Microsoft has made it a goal to integrate artificial intelligence (AI) into all of its products in the past several months, from Copilot 365 for enterprises to the consumer-focused Microsoft Office. The tech giant rebranded Bing Chat as Copilot and unveiled a number of new AI-based products, including Copilot Studio and Windows AI Studio, at its most recent Ignite 2023 conference. Additionally, the business introduced Azure AI Speech, a text-to-speech avatar tool that facilitates the creation of talking avatar films. The public preview is introducing it. Learn every detail about this amazing feature.
Microsoft Azure AI Speech
You can turn text into a 2D video of a talking avatar that resembles a human with the Azure AI Speech text-to-speech avatar. According to Microsoft, text-to-speech vocal models give the avatar’s voice, while deep neural networks are used to train the models using human video recording samples. More digital interactions are made possible by users’ ability to create training videos, product introductions, customer testimonials, and more using text inputs.
How it works
The text analyzer, the TTS audio synthesizer, and the TTS avatar video synthesizer are the three processes in the Azure AI Speech avatar content generating pipeline. Initially, the user enters the text, which the text analyzer outputs as a phoneme sequence. Next, the voice is synthesized by the TTS audio synthesizer, which anticipates the acoustic characteristics of the incoming text. Text-to-speech voice models power both of these features.

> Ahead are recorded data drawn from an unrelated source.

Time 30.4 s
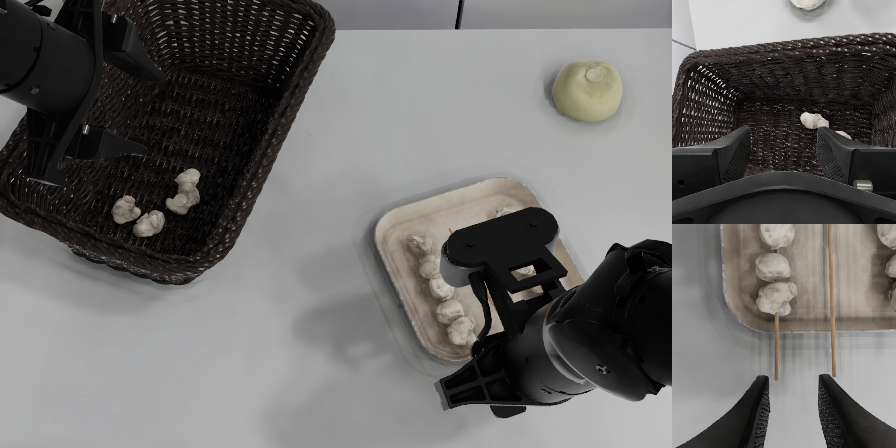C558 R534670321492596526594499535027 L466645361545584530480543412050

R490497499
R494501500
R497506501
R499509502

Finally, the neural text-to-speech avatar model creates a synthetic movie by predicting the lip-synch image based on the acoustic parameters.
There are two levels to the Azure AI Speech service. The first is a neural voice that is prebuilt and has default voices that seem natural. Users must sign up for the Speech service and create an Azure account in order to access it. After that, they can choose from prebuilt voices using the Speech Studio interface or the Speech SDK.
However, Microsoft also provides the ability to generate unique neural voices. We refer to this capability as Custom Neural Voice. It is a simple self-service tool with restricted access for responsible use that helps establish a natural brand voice. For now, Microsoft is just providing restricted access to this capability.